Bella became a member of the family long before she got to Louisiana. On her second birthday (which she spent in the orphanage), the Stricklands posed for a family portrait, each clutching a donut, to symbolise their bond with the baby. Their Christmas photo that year shows LaKasha, Jeremy, their son Peyton and a framed portrait of Bella. LaKasha even dyed her hair black before they flew to Shanghai, so that Bella would not be too shocked at her appearance (in China nearly everyone’s hair is jet black, including septuagenarians).

Bella Xin KaLare Strickland
Bella today

Of course, any parent who adopts from China has to demonstrate great commitment. The process is lengthy, costly and – when the vast majority of Chinese children available for adoption are disabled – requires a level of selflessness not many of us can muster. Mainlanders mostly refuse to adopt disabled children, and even overseas it is hard to find enough parents for the children who need them. Many non-Chinese who adopt special needs babies have strong religious beliefs and see these children as being especially worthy of Christian charity.

In spite of limited financial means, stretched further by repeated adoptions, they remortgage homes, sell chicken cheesy spaghetti, T-shirts – anything to make the adoption happen.

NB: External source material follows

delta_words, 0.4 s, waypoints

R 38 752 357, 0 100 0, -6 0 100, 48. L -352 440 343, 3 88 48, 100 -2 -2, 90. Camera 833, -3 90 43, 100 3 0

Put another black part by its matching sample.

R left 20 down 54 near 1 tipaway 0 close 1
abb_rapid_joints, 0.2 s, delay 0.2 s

I adopted my own two (healthy) Chinese daughters as infants in 2000 and 2002 using the money I had saved during a lifetime of working. But whether we beg, borrow or finance our adoptions from our trust fund, most adoptive parents go through the same agonising moment when an orphanage nanny hands us our child – and they shriek in outrage. Bella, then two-and-a-half years old, went one better: she tried to escape. The abject misery in her face at the handover to the Stricklands in May 2013 is captured in a video LaKasha posted on YouTube entitled “Gotcha Day/Bella Xin KaLare.” The fairy-tale ending got off to a very rough start.

But by the time I joined the family 48 hours later, Bella had already begun to blossom. I remembered a beautiful newborn in a blanket: what I saw two years later was a determined, winsome and mischievous toddler, tripping off on her little spindly legs – which looked like they hadn’t much experience of the world of walking – to explore her surroundings.

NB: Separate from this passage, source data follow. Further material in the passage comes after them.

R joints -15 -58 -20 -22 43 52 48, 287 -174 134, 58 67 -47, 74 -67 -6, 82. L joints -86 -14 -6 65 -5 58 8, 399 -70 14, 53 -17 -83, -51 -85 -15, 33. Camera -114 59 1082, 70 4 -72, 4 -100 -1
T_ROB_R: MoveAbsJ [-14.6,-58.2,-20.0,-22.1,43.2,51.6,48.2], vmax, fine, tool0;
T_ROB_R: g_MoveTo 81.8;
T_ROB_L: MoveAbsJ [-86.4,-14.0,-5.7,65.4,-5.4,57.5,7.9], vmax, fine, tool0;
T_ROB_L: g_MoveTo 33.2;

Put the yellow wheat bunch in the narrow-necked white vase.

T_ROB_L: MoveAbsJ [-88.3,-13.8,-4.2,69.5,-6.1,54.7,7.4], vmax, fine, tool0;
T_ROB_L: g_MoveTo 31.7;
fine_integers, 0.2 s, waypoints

LaKasha, Jeremy and Peyton were all besotted with her already, pointing out the cataracts in her eyes and the webbing of her toes like other parents might brag about dimples, and inviting me to feel the prow-like protrusion of her ribcage left after her heart defect had its initial repair. And what about the prominent bruise in the middle of one cheek? “The orphanage said they weren’t sure how that happened,” says LaKasha. Orphanage staff had told the Stricklands that Bella was “very strong-willed” – perhaps heartening for an adoptive parent to hear, since strong will may be just what got her through that night in the alleyway, and the many illnesses of her infanthood.

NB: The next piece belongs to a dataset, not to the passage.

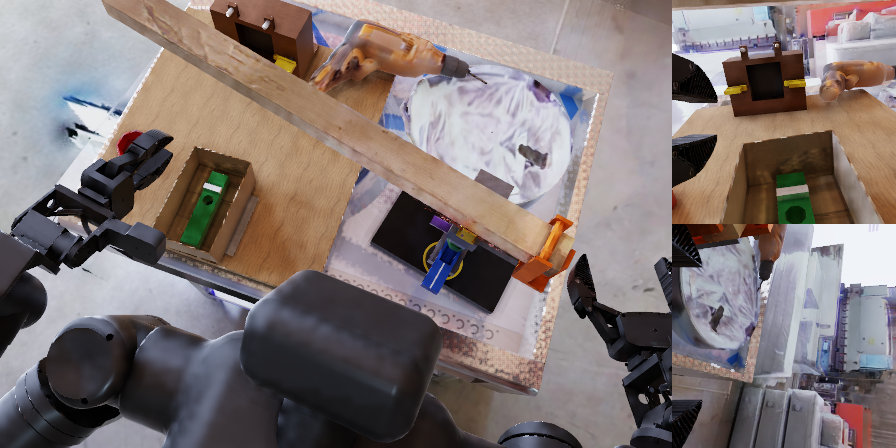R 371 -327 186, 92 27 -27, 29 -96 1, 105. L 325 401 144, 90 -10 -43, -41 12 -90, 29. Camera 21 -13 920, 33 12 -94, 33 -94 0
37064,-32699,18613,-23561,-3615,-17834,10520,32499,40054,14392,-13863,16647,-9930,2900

Later we took Bella to the Dunkin’ Donuts where our story began, in the company of my friend John Fearon, the British businessman who first heard her abandoned cries. Not surprisingly, she couldn’t have cared less (especially since the donut shop had closed). But we adults all spent a moment feeling the tragic miracle that is every Chinese adoption – and the pain of birth parents who cannot keep their child – before we set off to McDonald’s to feed Bella her first all-American French fries.

Bella is now “settling in beautifully” to her new life. “She is constantly competing with her brother. If he talks she talks louder. She is so smart: she loves to count and sing and say her prayers all by herself,” LaKasha says, adding that the night terrors of Bella’s first months at home are beginning to abate: “She has a lot of anger in that little body.”

LaKasha hopes Bella’s birth parents may one day read these words, and know they can find their baby living happily in Louisiana. But unless and until they do, no one need worry about Baby Donuts. She’s just where she needs to be. Hallelujah.